Four terrorist groups, namely the Islamic State (IS), Al-Shabaab, Jamaat Nusrat Al-Islam wal Muslimeen (JNIM), and Balochistan Liberation Army (BLA), were collectively responsible for 47% of total terrorism deaths worldwide that year. The Sahel region in sub-Saharan Africa suffered the most attacks, with 65% of the regional attacks happening in ten Sahel nations. The ten countries most affected by terrorism in 2022 were Afghanistan, Burkina Faso, Somalia, Mali, Syria, Pakistan, Iraq, Nigeria, Myanmar, and Niger. Despite the decline of IS central in Iraq and Syria, the group's franchise groups remain active worldwide.
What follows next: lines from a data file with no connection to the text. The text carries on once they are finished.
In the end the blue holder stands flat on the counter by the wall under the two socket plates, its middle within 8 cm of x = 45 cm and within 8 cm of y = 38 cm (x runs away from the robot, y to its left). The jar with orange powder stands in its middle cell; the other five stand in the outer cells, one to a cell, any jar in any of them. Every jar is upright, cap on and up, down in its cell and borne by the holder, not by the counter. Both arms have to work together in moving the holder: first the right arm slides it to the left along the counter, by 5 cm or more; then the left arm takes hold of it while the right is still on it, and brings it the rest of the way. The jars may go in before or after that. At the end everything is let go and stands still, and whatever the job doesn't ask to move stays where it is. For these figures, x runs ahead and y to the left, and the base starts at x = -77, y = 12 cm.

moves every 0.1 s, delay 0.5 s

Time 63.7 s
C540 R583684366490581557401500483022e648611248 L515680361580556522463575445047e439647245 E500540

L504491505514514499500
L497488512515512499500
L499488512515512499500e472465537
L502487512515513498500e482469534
Asia-Pacific Region: Anticipated Vulnerabilities and Risks
The death of al-Jabouri and the disruption of the group's ability to plot external attacks may be significant in reducing the risk of terrorist attacks in affected regions. Even though the strike targeting al-Jabouri took place in northwestern Syria and would not have a direct impact on Southeast Asia, the disruption of IS's ability to plan external attacks may indirectly impact the region's security situation. Southeast Asia has often been identified as a potential target for IS's expansion and recruitment efforts.
Nevertheless, according to the GTI report, the Asia-Pacific region has experienced improvements in eight countries and deteriorations in three, leading to a diminished impact of terrorism for the fourth consecutive year. Although Indonesia saw a significant drop in the number of attacks, the country witnessed a worsening terrorism impact instead, with attacks becoming more lethal. On the other hand, the Philippines recorded its lowest levels of terrorism since the inception of the GTI, with only 20 attacks and 18 deaths in 2022, falling by 68% and 65%, respectively, compared to the previous year.
However, the overall risk of terrorism remains significant, and certain regions and terrorist groups pose a higher risk than others, as highlighted in the GTI report. As the world recovers from the Covid-19 pandemic, sporadic clashes and low-level violence continue to occur in the Southern Philippines, while Indonesia continues to sustain security pressure through anti-terrorism raids and arrests. Moreover, the continued surrenders of militant members in the Southern Philippines may indicate that the militants are being fatigued by the prolonged military offensive.
While separatist struggles tied to religious extremism remain the primary driving force behind violence, the GTI report highlights that climate change could exacerbate the situation, increasing competition for resources that terrorist groups may exploit. Although IS central's decline in Iraq and Syria may have reduced the risk in those specific regions, the continued activity of their franchise groups, particularly in sub-Saharan Africa and South Asia, suggests that the overall risk of terrorist attacks remains significant.